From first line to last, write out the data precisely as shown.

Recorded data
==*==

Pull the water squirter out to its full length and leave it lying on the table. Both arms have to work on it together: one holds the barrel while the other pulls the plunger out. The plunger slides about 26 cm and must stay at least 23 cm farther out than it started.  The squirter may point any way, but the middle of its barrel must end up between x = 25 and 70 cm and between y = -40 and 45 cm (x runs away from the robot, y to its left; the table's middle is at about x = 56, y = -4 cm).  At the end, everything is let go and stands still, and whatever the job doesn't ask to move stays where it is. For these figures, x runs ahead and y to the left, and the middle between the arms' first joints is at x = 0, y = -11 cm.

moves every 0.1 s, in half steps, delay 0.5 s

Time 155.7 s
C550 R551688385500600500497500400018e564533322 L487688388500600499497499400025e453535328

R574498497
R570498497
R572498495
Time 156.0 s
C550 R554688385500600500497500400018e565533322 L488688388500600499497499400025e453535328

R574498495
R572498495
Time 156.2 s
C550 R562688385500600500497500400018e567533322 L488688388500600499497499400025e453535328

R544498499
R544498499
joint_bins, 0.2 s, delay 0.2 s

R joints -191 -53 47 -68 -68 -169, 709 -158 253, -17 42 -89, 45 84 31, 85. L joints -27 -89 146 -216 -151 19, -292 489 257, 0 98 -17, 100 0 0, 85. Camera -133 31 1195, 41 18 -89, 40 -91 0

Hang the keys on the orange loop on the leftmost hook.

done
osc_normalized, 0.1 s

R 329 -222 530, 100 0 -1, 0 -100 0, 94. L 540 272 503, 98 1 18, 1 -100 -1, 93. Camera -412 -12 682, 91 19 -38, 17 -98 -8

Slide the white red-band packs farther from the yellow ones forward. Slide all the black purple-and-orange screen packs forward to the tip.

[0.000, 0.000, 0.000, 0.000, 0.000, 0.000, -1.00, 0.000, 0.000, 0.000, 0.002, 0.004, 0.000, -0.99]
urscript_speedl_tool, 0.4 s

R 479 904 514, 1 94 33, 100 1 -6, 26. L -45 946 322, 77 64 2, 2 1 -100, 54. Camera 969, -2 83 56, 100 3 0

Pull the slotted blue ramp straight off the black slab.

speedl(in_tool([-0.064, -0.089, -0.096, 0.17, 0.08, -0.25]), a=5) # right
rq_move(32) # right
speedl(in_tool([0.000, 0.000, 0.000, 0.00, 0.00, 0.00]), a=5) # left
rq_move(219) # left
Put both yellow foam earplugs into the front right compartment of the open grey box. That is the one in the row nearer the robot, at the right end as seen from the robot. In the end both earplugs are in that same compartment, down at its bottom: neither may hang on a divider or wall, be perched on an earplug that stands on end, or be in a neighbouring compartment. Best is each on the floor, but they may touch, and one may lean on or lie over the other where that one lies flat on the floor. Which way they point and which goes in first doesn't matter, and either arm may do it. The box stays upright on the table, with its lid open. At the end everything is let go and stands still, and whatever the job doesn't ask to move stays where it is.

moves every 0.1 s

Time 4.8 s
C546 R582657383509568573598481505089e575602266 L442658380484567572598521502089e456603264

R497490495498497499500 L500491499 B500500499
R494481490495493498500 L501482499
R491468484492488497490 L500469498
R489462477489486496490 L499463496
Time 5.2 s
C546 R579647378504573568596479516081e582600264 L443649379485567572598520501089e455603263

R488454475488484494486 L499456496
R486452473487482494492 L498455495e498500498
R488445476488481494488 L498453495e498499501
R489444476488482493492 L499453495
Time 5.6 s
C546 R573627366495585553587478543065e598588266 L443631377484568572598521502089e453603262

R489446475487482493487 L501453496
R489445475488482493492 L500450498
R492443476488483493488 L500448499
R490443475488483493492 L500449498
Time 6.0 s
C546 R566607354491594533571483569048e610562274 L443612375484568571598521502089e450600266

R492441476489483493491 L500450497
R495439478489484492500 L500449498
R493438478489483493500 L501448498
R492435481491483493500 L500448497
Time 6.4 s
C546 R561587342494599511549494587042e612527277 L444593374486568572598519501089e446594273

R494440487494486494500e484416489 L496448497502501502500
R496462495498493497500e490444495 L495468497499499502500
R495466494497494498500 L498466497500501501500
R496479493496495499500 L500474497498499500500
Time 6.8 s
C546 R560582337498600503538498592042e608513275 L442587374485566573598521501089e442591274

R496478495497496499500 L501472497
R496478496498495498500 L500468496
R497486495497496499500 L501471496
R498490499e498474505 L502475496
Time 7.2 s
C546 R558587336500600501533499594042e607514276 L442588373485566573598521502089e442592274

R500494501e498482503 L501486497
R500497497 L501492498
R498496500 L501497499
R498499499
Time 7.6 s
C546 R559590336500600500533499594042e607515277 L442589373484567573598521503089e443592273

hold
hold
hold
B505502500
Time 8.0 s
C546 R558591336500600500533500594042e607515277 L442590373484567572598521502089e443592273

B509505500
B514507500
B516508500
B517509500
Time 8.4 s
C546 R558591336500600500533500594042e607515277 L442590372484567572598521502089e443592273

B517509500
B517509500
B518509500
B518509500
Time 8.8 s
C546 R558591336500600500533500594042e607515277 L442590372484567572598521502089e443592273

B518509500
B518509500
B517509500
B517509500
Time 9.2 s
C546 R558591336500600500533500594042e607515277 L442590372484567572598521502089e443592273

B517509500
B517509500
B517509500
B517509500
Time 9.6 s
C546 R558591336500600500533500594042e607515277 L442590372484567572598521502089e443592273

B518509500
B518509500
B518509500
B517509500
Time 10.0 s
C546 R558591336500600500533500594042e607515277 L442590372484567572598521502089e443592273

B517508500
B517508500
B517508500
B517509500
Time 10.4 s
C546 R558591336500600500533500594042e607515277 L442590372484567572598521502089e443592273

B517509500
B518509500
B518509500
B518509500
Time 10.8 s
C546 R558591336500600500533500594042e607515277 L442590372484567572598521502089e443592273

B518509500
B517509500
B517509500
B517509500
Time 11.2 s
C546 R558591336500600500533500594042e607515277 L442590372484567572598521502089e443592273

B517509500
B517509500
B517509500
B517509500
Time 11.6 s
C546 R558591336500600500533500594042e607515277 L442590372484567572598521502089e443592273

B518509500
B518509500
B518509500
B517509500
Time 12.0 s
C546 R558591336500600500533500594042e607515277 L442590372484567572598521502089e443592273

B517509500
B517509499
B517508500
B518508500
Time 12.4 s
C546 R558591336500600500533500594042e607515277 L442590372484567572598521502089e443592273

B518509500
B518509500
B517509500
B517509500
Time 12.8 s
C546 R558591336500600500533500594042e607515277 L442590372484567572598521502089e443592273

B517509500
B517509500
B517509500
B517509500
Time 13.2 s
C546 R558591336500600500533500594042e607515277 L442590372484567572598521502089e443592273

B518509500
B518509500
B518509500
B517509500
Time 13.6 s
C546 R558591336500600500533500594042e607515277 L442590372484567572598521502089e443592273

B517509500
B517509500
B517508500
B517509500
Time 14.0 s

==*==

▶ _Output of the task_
Pull the water squirter out to its full length and leave it lying on the table. Both arms have to work on it together: one holds the barrel while the other pulls the plunger out. The plunger slides about 26 cm and must stay at least 23 cm farther out than it started.  The squirter may point any way, but the middle of its barrel must end up between x = 25 and 70 cm and between y = -40 and 45 cm (x runs away from the robot, y to its left; the table's middle is at about x = 56, y = -4 cm).  At the end, everything is let go and stands still, and whatever the job doesn't ask to move stays where it is. For these figures, x runs ahead and y to the left, and the middle between the arms' first joints is at x = 0, y = -11 cm.

moves every 0.1 s, in half steps, delay 0.5 s

Time 155.7 s
C550 R551688385500600500497500400018e564533322 L487688388500600499497499400025e453535328

R574498497
R570498497
R572498495
Time 156.0 s
C550 R554688385500600500497500400018e565533322 L488688388500600499497499400025e453535328

R574498495
R572498495
Time 156.2 s
C550 R562688385500600500497500400018e567533322 L488688388500600499497499400025e453535328

R544498499
R544498499
joint_bins, 0.2 s, delay 0.2 s

R joints -191 -53 47 -68 -68 -169, 709 -158 253, -17 42 -89, 45 84 31, 85. L joints -27 -89 146 -216 -151 19, -292 489 257, 0 98 -17, 100 0 0, 85. Camera -133 31 1195, 41 18 -89, 40 -91 0

Hang the keys on the orange loop on the leftmost hook.

done
osc_normalized, 0.1 s

R 329 -222 530, 100 0 -1, 0 -100 0, 94. L 540 272 503, 98 1 18, 1 -100 -1, 93. Camera -412 -12 682, 91 19 -38, 17 -98 -8

Slide the white red-band packs farther from the yellow ones forward. Slide all the black purple-and-orange screen packs forward to the tip.

[0.000, 0.000, 0.000, 0.000, 0.000, 0.000, -1.00, 0.000, 0.000, 0.000, 0.002, 0.004, 0.000, -0.99]
urscript_speedl_tool, 0.4 s

R 479 904 514, 1 94 33, 100 1 -6, 26. L -45 946 322, 77 64 2, 2 1 -100, 54. Camera 969, -2 83 56, 100 3 0

Pull the slotted blue ramp straight off the black slab.

speedl(in_tool([-0.064, -0.089, -0.096, 0.17, 0.08, -0.25]), a=5) # right
rq_move(32) # right
speedl(in_tool([0.000, 0.000, 0.000, 0.00, 0.00, 0.00]), a=5) # left
rq_move(219) # left
Put both yellow foam earplugs into the front right compartment of the open grey box. That is the one in the row nearer the robot, at the right end as seen from the robot. In the end both earplugs are in that same compartment, down at its bottom: neither may hang on a divider or wall, be perched on an earplug that stands on end, or be in a neighbouring compartment. Best is each on the floor, but they may touch, and one may lean on or lie over the other where that one lies flat on the floor. Which way they point and which goes in first doesn't matter, and either arm may do it. The box stays upright on the table, with its lid open. At the end everything is let go and stands still, and whatever the job doesn't ask to move stays where it is.

moves every 0.1 s

Time 4.8 s
C546 R582657383509568573598481505089e575602266 L442658380484567572598521502089e456603264

R497490495498497499500 L500491499 B500500499
R494481490495493498500 L501482499
R491468484492488497490 L500469498
R489462477489486496490 L499463496
Time 5.2 s
C546 R579647378504573568596479516081e582600264 L443649379485567572598520501089e455603263

R488454475488484494486 L499456496
R486452473487482494492 L498455495e498500498
R488445476488481494488 L498453495e498499501
R489444476488482493492 L499453495
Time 5.6 s
C546 R573627366495585553587478543065e598588266 L443631377484568572598521502089e453603262

R489446475487482493487 L501453496
R489445475488482493492 L500450498
R492443476488483493488 L500448499
R490443475488483493492 L500449498
Time 6.0 s
C546 R566607354491594533571483569048e610562274 L443612375484568571598521502089e450600266

R492441476489483493491 L500450497
R495439478489484492500 L500449498
R493438478489483493500 L501448498
R492435481491483493500 L500448497
Time 6.4 s
C546 R561587342494599511549494587042e612527277 L444593374486568572598519501089e446594273

R494440487494486494500e484416489 L496448497502501502500
R496462495498493497500e490444495 L495468497499499502500
R495466494497494498500 L498466497500501501500
R496479493496495499500 L500474497498499500500
Time 6.8 s
C546 R560582337498600503538498592042e608513275 L442587374485566573598521501089e442591274

R496478495497496499500 L501472497
R496478496498495498500 L500468496
R497486495497496499500 L501471496
R498490499e498474505 L502475496
Time 7.2 s
C546 R558587336500600501533499594042e607514276 L442588373485566573598521502089e442592274

R500494501e498482503 L501486497
R500497497 L501492498
R498496500 L501497499
R498499499
Time 7.6 s
C546 R559590336500600500533499594042e607515277 L442589373484567573598521503089e443592273

hold
hold
hold
B505502500
Time 8.0 s
C546 R558591336500600500533500594042e607515277 L442590373484567572598521502089e443592273

B509505500
B514507500
B516508500
B517509500
Time 8.4 s
C546 R558591336500600500533500594042e607515277 L442590372484567572598521502089e443592273

B517509500
B517509500
B518509500
B518509500
Time 8.8 s
C546 R558591336500600500533500594042e607515277 L442590372484567572598521502089e443592273

B518509500
B518509500
B517509500
B517509500
Time 9.2 s
C546 R558591336500600500533500594042e607515277 L442590372484567572598521502089e443592273

B517509500
B517509500
B517509500
B517509500
Time 9.6 s
C546 R558591336500600500533500594042e607515277 L442590372484567572598521502089e443592273

B518509500
B518509500
B518509500
B517509500
Time 10.0 s
C546 R558591336500600500533500594042e607515277 L442590372484567572598521502089e443592273

B517508500
B517508500
B517508500
B517509500
Time 10.4 s
C546 R558591336500600500533500594042e607515277 L442590372484567572598521502089e443592273

B517509500
B518509500
B518509500
B518509500
Time 10.8 s
C546 R558591336500600500533500594042e607515277 L442590372484567572598521502089e443592273

B518509500
B517509500
B517509500
B517509500
Time 11.2 s
C546 R558591336500600500533500594042e607515277 L442590372484567572598521502089e443592273

B517509500
B517509500
B517509500
B517509500
Time 11.6 s
C546 R558591336500600500533500594042e607515277 L442590372484567572598521502089e443592273

B518509500
B518509500
B518509500
B517509500
Time 12.0 s
C546 R558591336500600500533500594042e607515277 L442590372484567572598521502089e443592273

B517509500
B517509499
B517508500
B518508500
Time 12.4 s
C546 R558591336500600500533500594042e607515277 L442590372484567572598521502089e443592273

B518509500
B518509500
B517509500
B517509500
Time 12.8 s
C546 R558591336500600500533500594042e607515277 L442590372484567572598521502089e443592273

B517509500
B517509500
B517509500
B517509500
Time 13.2 s
C546 R558591336500600500533500594042e607515277 L442590372484567572598521502089e443592273

B518509500
B518509500
B518509500
B517509500
Time 13.6 s
C546 R558591336500600500533500594042e607515277 L442590372484567572598521502089e443592273

B517509500
B517509500
B517508500
B517509500
Time 14.0 s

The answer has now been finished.